Mikrovasküler ve metabolik fizyoloji yakın ilişkilidir. Buradan elde edilen sonuçlara göre; hiperglisemi ve mikrovasküler disfonksiyon yakın birlikte ve bir döngü ile gitmektedir. DM'de görülen mikrovasküler hastalık tüm organları etkilemese bile depresyon ve kognitif bozukluklara varacak ölçüde diabet ilişkili komorbiditelere neden olmaktadır. Özellikle Tip 2 DM hastalarında insülin odaklı glukoz yıkımı ve insülin sekresyonu üzerine de negatif etki oluşturmaktadır. Obezite ve buna sekonder erken yaşam dönemindeki mikrovasküler hastalık kilo verme ve eksersiz ile önlenebilmektedir.
İnsülin sensitivitesi ve B hücre fonksiyonları glisemi için anahtar öğelerdir. Hayvanlar üzerinde yapılan deneylerde insanlarda olduğu gibi ortaya çıkan mikrovasküler hastalık neticesinde insülin odaklı glukoz yıkımı da olumsuz etkilenmektedir 25-26. Mikrovasküler fonksiyonlar insülin bağımlı glukoz yıkımını birkaç yol ile etkiler. İlki, iskelet kaslarındaki reseptörler ile insülinin plazmadan iskelet kasına geçmesidir.

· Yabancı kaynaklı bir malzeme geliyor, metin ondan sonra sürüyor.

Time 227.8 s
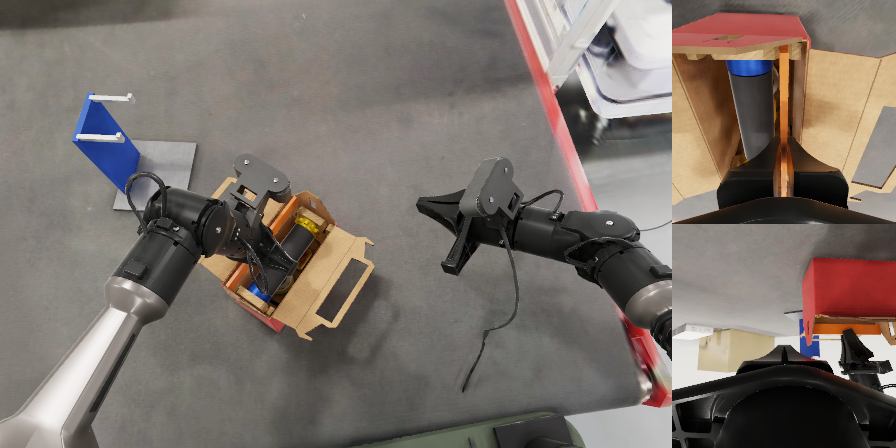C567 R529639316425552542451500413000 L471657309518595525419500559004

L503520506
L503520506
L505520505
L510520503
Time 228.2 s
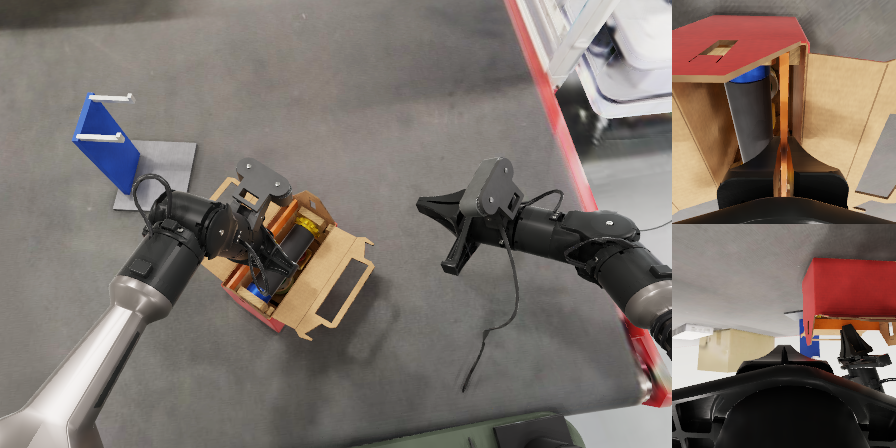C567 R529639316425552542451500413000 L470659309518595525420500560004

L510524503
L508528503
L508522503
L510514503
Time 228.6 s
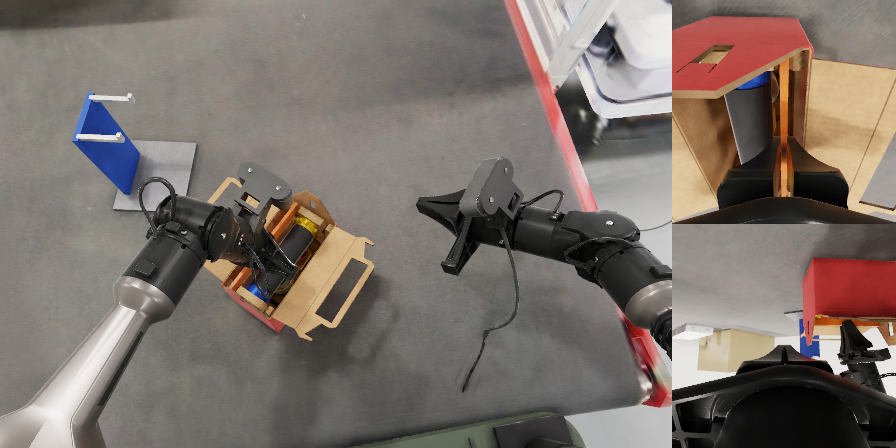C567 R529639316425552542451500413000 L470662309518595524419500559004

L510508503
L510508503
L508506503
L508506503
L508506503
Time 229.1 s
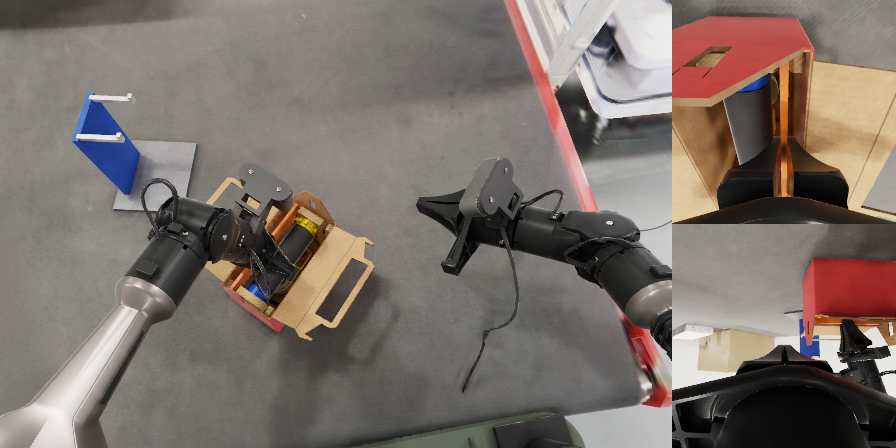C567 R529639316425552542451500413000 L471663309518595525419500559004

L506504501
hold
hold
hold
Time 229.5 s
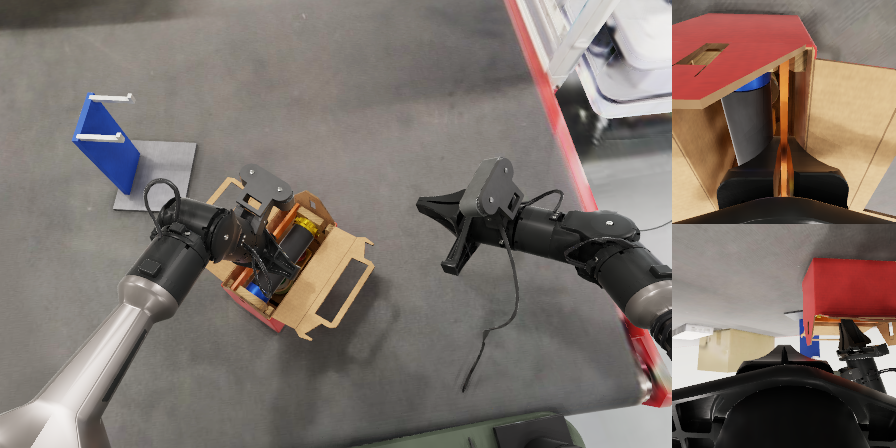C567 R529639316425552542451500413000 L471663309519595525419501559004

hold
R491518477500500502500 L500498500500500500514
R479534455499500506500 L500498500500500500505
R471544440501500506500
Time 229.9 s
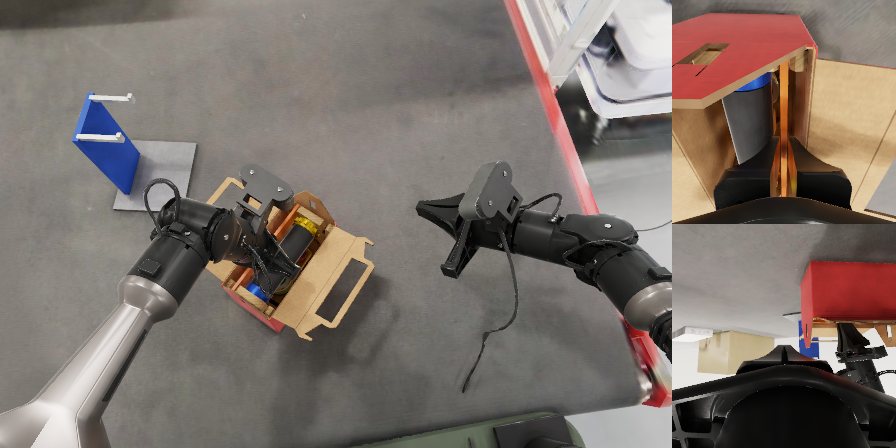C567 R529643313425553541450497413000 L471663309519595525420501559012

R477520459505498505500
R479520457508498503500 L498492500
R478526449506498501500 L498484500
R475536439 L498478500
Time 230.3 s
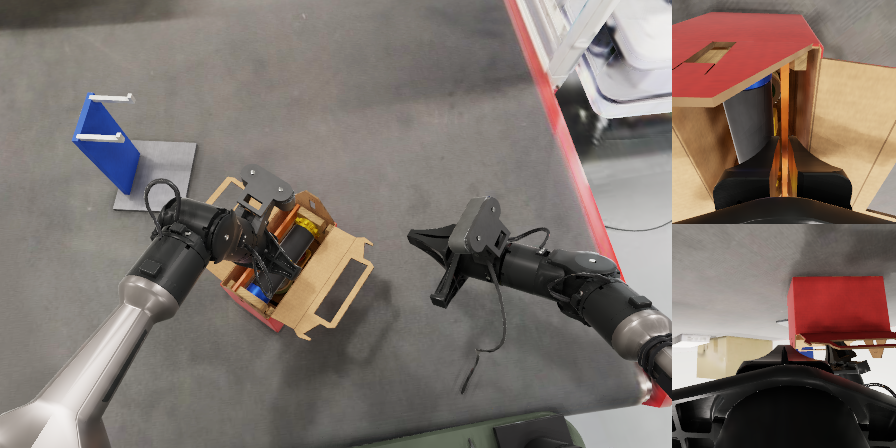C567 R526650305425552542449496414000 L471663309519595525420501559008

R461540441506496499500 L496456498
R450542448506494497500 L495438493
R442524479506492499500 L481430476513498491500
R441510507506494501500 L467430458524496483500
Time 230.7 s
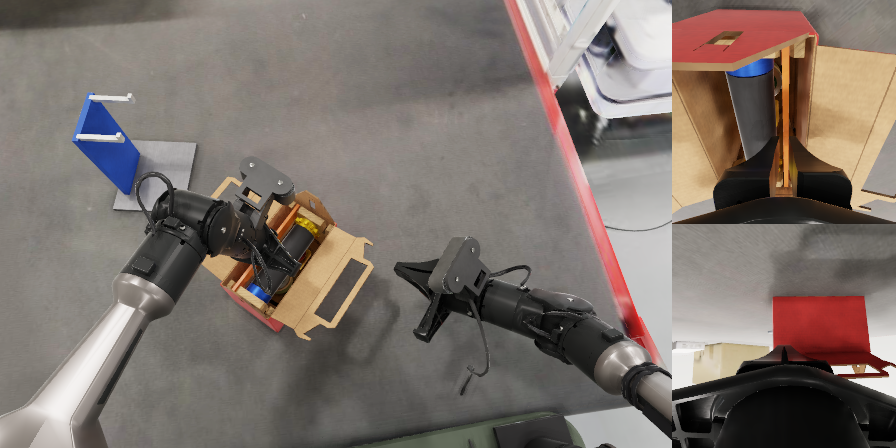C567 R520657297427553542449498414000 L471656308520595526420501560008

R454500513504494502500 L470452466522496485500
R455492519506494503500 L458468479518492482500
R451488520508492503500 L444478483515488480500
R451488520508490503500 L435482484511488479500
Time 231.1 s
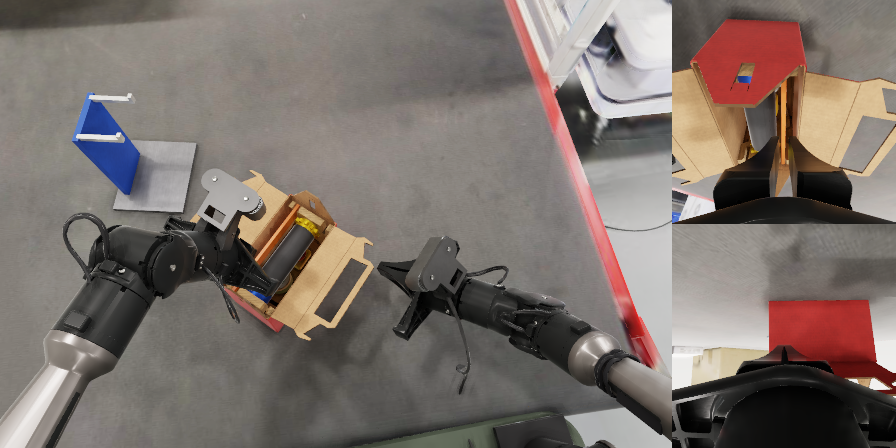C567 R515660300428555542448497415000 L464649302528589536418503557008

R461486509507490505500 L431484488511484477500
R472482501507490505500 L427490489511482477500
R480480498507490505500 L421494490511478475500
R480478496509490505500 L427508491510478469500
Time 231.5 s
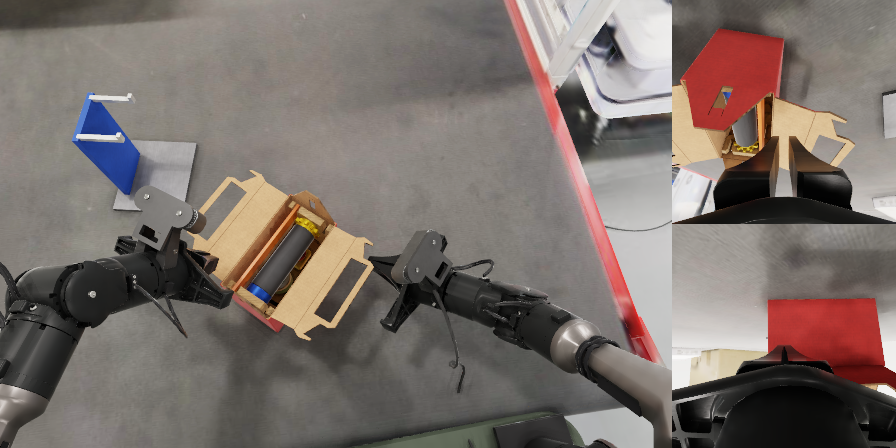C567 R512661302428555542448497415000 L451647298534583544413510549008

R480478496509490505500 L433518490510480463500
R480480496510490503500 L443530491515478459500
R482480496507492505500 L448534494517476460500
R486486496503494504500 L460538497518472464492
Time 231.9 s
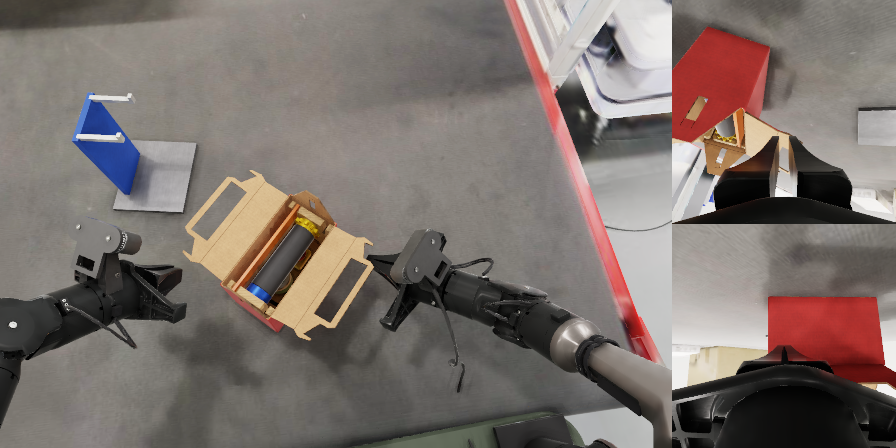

Bu sayede mikrovasküler endotel hücrelerinde insülin reseptör kaynaklı sinyal ile nitrik oksit salınımının sağlanmasıdır 27. İkincisi ise, insülinin iskelet kasına girişi ile kapiller perfüzyon sağlanır. Kapiller yoğunluk insülin odaklı glukoz yıkımı için bir aşamadır 28. Üçüncüsü, iskelet kasının kapillerinin sadece %30'u istirahat halinde açık haldedir. İnsülin iskelet kasında perfüze olmayan kapillerleri de endotel bağımlı arteriolar dilatasyon ile istirahat halinde çalıştırabilir 29. Kapiller perfüzyonu arttıran diğer bir durum da arteriollerin hareketten bağımsız olan ritmik kasılıp gevşeme hareketleridir. Bu sayede optimal perfüzyon ve beslenme akışı sağlanabilmektedir 30. İnsülinin bu damar hareketlerini de arttırıcı yönde etkisi insanlar üzerinde ispatlanmıştır 31,34. Tüm bu etkenler insülin odaklı glukoz yıkımı ile ilişkili olan faktörlerdir 27,29. Tüm grup hastalarda istatistisel olarak ortaya çıkan sonuçlar da önceki literatür çalışmalarına uyumlu olarak DM olan KBY hastaları için anlamlı derecede 1 yıllık açıklık oranlarında azalma ile bir birliktelik tespit edildi (p<0.001).
Sonuç olarak, KBY'li hastalarda acil diyaliz ihtiyacı yok ise hastalığın seyrinde diyaliz ihtiyacı olacağı öngörüldükten hemen sonra hazırlık amaçlı fistül açılması hastayı hemodiyaliz amaçlı takılacak olan santral venöz kateterin getireceği olası risk ve yükden kurtaracaktır. Fistül stratejisi olarak mutlaka ilk olarak non-dominant koldan RCF açılması, çalışmadığı takdirde hemen BCF' ye geçilmeden çalışmayan fistülde revizyon, olmuyorsa daha proksimal ön kol fistül seçeneklerinin denenmesi, olmuyor ise BCF' ye geçilmesi kanaatini taşımaktayız. Susan bir fistülde de hemen yeni bir fistül arayışına gidilmeden mevcut fistül üzerinden revizyon şansının hastaya verilmesi, başarısız olunursa yeni fistül denenmesi gerektiğini düşünmekteyiz.